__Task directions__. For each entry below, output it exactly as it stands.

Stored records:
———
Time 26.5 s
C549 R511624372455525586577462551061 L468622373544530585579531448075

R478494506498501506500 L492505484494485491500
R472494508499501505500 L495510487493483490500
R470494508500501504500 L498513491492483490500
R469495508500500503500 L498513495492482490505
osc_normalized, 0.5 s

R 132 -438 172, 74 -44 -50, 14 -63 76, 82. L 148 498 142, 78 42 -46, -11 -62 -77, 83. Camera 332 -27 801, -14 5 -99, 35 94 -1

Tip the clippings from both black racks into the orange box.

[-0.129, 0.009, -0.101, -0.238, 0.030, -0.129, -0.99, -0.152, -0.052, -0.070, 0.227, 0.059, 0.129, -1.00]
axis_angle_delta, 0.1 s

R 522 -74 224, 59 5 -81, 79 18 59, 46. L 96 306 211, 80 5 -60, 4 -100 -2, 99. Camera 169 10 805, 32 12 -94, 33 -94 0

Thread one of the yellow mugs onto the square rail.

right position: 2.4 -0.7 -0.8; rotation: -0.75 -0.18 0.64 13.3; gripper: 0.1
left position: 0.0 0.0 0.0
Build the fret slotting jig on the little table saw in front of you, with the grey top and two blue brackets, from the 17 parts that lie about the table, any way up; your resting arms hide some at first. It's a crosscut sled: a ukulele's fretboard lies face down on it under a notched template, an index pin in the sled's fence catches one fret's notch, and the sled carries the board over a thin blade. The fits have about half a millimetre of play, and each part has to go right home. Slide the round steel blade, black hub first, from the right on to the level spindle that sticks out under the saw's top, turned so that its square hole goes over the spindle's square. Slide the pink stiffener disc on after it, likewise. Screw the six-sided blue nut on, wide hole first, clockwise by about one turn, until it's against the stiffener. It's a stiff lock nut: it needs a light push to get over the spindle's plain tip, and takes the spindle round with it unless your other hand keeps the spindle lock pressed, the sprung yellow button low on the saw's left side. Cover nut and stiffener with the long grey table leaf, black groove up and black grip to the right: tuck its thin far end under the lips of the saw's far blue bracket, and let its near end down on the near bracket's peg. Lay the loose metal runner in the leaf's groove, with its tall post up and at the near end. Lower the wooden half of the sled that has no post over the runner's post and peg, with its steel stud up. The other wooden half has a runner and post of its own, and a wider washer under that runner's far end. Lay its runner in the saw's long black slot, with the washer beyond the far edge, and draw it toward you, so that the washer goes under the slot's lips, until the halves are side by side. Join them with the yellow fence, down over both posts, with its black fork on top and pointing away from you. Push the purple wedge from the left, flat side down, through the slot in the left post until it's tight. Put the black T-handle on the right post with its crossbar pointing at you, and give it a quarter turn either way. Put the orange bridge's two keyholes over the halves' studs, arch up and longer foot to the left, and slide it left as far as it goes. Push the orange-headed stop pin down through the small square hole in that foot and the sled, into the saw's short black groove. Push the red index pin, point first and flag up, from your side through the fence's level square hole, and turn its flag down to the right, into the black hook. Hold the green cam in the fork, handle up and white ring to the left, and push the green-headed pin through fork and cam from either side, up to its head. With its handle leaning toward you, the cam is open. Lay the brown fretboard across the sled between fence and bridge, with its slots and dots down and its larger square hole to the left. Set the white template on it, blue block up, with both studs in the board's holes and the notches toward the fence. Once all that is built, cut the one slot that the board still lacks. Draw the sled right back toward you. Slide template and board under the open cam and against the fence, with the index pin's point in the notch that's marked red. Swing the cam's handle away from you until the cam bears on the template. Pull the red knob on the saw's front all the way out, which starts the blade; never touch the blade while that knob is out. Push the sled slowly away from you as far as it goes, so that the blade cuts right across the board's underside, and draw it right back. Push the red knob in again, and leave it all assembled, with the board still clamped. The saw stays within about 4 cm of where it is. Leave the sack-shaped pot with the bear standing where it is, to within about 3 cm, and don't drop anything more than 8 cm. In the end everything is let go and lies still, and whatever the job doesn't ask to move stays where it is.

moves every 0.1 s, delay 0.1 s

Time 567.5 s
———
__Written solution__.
Time 26.5 s
C549 R511624372455525586577462551061 L468622373544530585579531448075

R478494506498501506500 L492505484494485491500
R472494508499501505500 L495510487493483490500
R470494508500501504500 L498513491492483490500
R469495508500500503500 L498513495492482490505
osc_normalized, 0.5 s

R 132 -438 172, 74 -44 -50, 14 -63 76, 82. L 148 498 142, 78 42 -46, -11 -62 -77, 83. Camera 332 -27 801, -14 5 -99, 35 94 -1

Tip the clippings from both black racks into the orange box.

[-0.129, 0.009, -0.101, -0.238, 0.030, -0.129, -0.99, -0.152, -0.052, -0.070, 0.227, 0.059, 0.129, -1.00]
axis_angle_delta, 0.1 s

R 522 -74 224, 59 5 -81, 79 18 59, 46. L 96 306 211, 80 5 -60, 4 -100 -2, 99. Camera 169 10 805, 32 12 -94, 33 -94 0

Thread one of the yellow mugs onto the square rail.

right position: 2.4 -0.7 -0.8; rotation: -0.75 -0.18 0.64 13.3; gripper: 0.1
left position: 0.0 0.0 0.0
Build the fret slotting jig on the little table saw in front of you, with the grey top and two blue brackets, from the 17 parts that lie about the table, any way up; your resting arms hide some at first. It's a crosscut sled: a ukulele's fretboard lies face down on it under a notched template, an index pin in the sled's fence catches one fret's notch, and the sled carries the board over a thin blade. The fits have about half a millimetre of play, and each part has to go right home. Slide the round steel blade, black hub first, from the right on to the level spindle that sticks out under the saw's top, turned so that its square hole goes over the spindle's square. Slide the pink stiffener disc on after it, likewise. Screw the six-sided blue nut on, wide hole first, clockwise by about one turn, until it's against the stiffener. It's a stiff lock nut: it needs a light push to get over the spindle's plain tip, and takes the spindle round with it unless your other hand keeps the spindle lock pressed, the sprung yellow button low on the saw's left side. Cover nut and stiffener with the long grey table leaf, black groove up and black grip to the right: tuck its thin far end under the lips of the saw's far blue bracket, and let its near end down on the near bracket's peg. Lay the loose metal runner in the leaf's groove, with its tall post up and at the near end. Lower the wooden half of the sled that has no post over the runner's post and peg, with its steel stud up. The other wooden half has a runner and post of its own, and a wider washer under that runner's far end. Lay its runner in the saw's long black slot, with the washer beyond the far edge, and draw it toward you, so that the washer goes under the slot's lips, until the halves are side by side. Join them with the yellow fence, down over both posts, with its black fork on top and pointing away from you. Push the purple wedge from the left, flat side down, through the slot in the left post until it's tight. Put the black T-handle on the right post with its crossbar pointing at you, and give it a quarter turn either way. Put the orange bridge's two keyholes over the halves' studs, arch up and longer foot to the left, and slide it left as far as it goes. Push the orange-headed stop pin down through the small square hole in that foot and the sled, into the saw's short black groove. Push the red index pin, point first and flag up, from your side through the fence's level square hole, and turn its flag down to the right, into the black hook. Hold the green cam in the fork, handle up and white ring to the left, and push the green-headed pin through fork and cam from either side, up to its head. With its handle leaning toward you, the cam is open. Lay the brown fretboard across the sled between fence and bridge, with its slots and dots down and its larger square hole to the left. Set the white template on it, blue block up, with both studs in the board's holes and the notches toward the fence. Once all that is built, cut the one slot that the board still lacks. Draw the sled right back toward you. Slide template and board under the open cam and against the fence, with the index pin's point in the notch that's marked red. Swing the cam's handle away from you until the cam bears on the template. Pull the red knob on the saw's front all the way out, which starts the blade; never touch the blade while that knob is out. Push the sled slowly away from you as far as it goes, so that the blade cuts right across the board's underside, and draw it right back. Push the red knob in again, and leave it all assembled, with the board still clamped. The saw stays within about 4 cm of where it is. Leave the sack-shaped pot with the bear standing where it is, to within about 3 cm, and don't drop anything more than 8 cm. In the end everything is let go and lies still, and whatever the job doesn't ask to move stays where it is.

moves every 0.1 s, delay 0.1 s

Time 567.5 s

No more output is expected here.